In this page such a grammar, named BFF, is described. It has several construct that are not traditionally found in context free grammars for programming language. Due to the nature of binary file formats, it is important to be able to reference information that has been read before. For example, a string of characters might be preceded by a number that indicates the lengt of the string.
The terminal symbols of the grammar consist of a number of bytes, representing one of the basic data types, such as: char, short int, long int, float and double. Differences in byte ordering for integers, and the different formats for floating point numbers should be taken into account.
Due to the nature of binary formats, it is not too restrictive to use only recursive descent grammars, e.i., grammars that can be parsed top-down, and belong to the LL(1) class.
The BFF is tested for the DWG file format. As we start with this file format, BFF will naturally first focus on the requirements based on this format, and because of this it will be slightly biased.
To specify the grammar of BFF we will use a form of extended BNF.
This tool should also support the reverse engineering of binary file formats.

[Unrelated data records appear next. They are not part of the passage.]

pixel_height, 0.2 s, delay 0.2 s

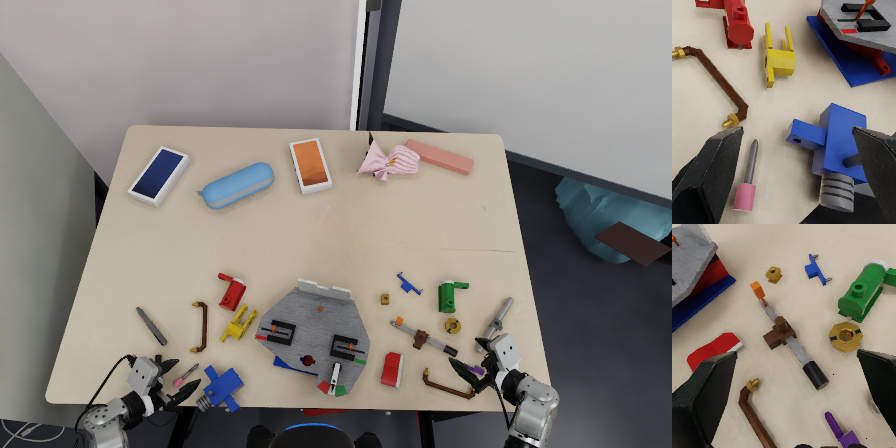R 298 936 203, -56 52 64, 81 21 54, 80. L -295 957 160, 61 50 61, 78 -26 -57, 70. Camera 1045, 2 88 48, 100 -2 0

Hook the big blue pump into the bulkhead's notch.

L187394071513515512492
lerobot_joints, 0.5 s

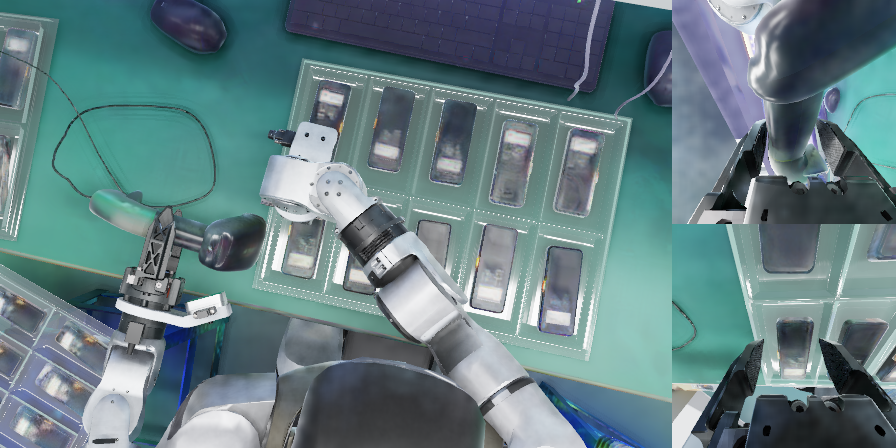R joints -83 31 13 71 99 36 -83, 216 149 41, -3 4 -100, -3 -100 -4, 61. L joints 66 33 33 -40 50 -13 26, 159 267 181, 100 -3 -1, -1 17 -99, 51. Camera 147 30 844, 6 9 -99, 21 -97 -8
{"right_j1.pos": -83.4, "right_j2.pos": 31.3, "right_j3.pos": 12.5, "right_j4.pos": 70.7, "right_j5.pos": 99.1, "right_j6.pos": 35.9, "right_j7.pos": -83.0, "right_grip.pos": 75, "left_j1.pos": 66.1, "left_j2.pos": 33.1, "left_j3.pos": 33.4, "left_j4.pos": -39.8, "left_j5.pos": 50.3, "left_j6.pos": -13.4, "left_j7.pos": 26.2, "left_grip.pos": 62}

In a later state, a tool could be made that generates a parser and the needed data structures for reading a binary file into memory according to the grammar. As it is not always required (nor possible) to read the whole file into memory, it should be possible to generate procedures to read the file interactively.
I never found the time (nor the need) for developing this tool. For a good professional alternative have a look at 010 Editor - Hex Editor, which makes use of a template language which has similar features as proposed here.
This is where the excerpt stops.